Of the modern popular version controls available, how do they store their histories and what are the advantages of their various designs?

回答1:

You mentioned these 3 methods of storing (file)-history:

  1. patch : a patch is the (usually textual, but binary patches are also possible) representation of the difference between two files. It is the output of unix command diff and can be applied by unix command patch. A lot of versioning systems are using patches to store the history of files (eg. SVN, CVS, GIT..). Sometimes these patches are technically called "delta" as the greek letter "Δ" describing the difference of two things.
  2. changeset: a changeset is a term to combine changes "which belonging together" to different files in a single entity. Not all versioning systems support changesets (most notable CVS and SourceSafe). Developer are using changesets to avoid broken builds(example: change the signature of a method in one file, change the call in a second file. You need to have both changes in place to run the program, otherwise you get an error).

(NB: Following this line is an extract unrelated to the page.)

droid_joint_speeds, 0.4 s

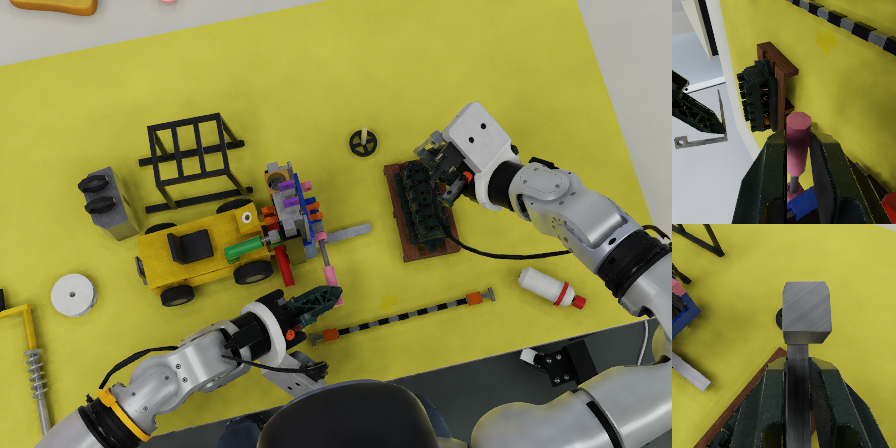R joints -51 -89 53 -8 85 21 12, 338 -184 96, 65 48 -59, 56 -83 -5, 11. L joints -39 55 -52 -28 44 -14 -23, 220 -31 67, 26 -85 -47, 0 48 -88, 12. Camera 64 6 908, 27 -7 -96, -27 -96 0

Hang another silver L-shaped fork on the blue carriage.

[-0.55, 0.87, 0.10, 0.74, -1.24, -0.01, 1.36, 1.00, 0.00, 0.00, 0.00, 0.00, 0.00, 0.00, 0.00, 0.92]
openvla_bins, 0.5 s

See also here for the difference between changeset and patch.
  3. snapshots: are full copies of the state of this file/filesystem to this point of time. They are usually quite large and their usage depends on performance characteristics. The snapshot is always redundant to a list of patches, however to retrieve information faster, sometimes Versioning Systems mix or combine patches and snapshots

Subversion uses forward deltas(aka patches) in FSFS repositories and backward deltas in BDB Repositories. Note that these implementations have different performance characteristics:

  • forward deltas are fast in committing, but slow on checkouts(as the "current" version must be reconstructed)

  • backward deltas are fast in checking out but slow on commit as new deltas must be constructed to construct the new current and rewrite the previous "current" as a bunch of deltas

Also note that FSFS uses a "skipping delta" algorithm which minimizes the jumps to reconstruct a specific version. This skipping delta however is not size optimized as mercurials snapshots; it just minimizes the number of "revisions" you need to build a full version regardless of the overall size.

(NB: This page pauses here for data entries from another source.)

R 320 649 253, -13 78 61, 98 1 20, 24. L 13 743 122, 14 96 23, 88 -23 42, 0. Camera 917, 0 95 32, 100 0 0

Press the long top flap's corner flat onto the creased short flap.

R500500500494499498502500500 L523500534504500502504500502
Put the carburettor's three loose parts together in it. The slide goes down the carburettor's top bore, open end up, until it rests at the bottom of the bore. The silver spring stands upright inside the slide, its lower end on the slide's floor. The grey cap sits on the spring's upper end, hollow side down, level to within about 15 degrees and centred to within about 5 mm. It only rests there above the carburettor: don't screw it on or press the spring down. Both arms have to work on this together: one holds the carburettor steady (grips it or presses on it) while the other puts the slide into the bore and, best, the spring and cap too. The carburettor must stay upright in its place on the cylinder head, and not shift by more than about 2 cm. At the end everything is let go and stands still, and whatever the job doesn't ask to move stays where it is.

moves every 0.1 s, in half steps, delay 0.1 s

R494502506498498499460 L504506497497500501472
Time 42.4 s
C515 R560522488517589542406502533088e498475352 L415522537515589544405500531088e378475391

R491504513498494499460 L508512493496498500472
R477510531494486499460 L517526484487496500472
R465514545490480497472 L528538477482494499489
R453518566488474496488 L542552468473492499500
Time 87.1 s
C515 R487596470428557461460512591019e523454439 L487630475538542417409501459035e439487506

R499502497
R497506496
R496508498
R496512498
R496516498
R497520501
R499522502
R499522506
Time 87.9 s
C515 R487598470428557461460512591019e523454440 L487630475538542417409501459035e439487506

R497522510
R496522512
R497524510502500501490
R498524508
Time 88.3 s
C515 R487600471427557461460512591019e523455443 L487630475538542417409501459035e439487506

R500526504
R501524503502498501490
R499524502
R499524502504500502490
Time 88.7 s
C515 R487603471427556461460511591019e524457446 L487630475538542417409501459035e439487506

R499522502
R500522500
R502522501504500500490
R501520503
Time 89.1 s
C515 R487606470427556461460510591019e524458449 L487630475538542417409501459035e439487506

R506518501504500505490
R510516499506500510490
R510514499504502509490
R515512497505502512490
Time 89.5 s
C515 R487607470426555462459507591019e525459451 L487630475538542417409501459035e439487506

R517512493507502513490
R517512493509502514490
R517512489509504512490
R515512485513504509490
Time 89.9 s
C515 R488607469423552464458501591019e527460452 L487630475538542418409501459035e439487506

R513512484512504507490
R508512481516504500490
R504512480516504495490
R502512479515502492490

Here a small ascii art (copied from the specification) of a file with 9 revisions:

0 <- 1    2 <- 3    4 <- 5    6 <- 7
0 <------ 2         4 <------ 6
0 <---------------- 4
0 <------------------------------------ 8 <- 9

where "0 <- 1" means that the delta base for revision 1 is revision 0.

The number of jumps is at most log(N) for N revisions.

Also a very pretty effect on FSFS is that older revision will be written only once and after this they will be only read by further actions. That's why subversion repositories are very stable: as long as you do not have a HW failure on your harddisk, you should be able to get a working repository even if some corruption occurred in the last commit: You still have all older revisions.

In BDB Backend you have constantly rewrite the current revision on checkins/commits, which makes this process prone to data corruption. Also as you store the full text only in current revision, corrupting the data on commit will likely destroy great parts of your history.



回答2:

I think subversion made some attempts at backwards build. But I can explain what I know better: Mercurial snapshots.

Mercurial uses a forward build scheme. But in order for each revision to be easily rebuildable, there are resync points: every time the size of all the deltas needed to rebuild a revision is bigger than two times the full text, a full text version (a compressed snapshot) is stored and all subsequent delta are computed relative to this new snapshot.

This means that you never need to read more than 3 times the size of the text to retrieve any revision.

You can find more details in the Hg Book.



回答3:

As a more generic answer, you need to differentiate CVCS (Centralized VCS, like CVS, SVN, Perforce, ClearCase, ...) from DVCS (Distributed VCS, like Git or Mercurial).
They involves different workflows and usage.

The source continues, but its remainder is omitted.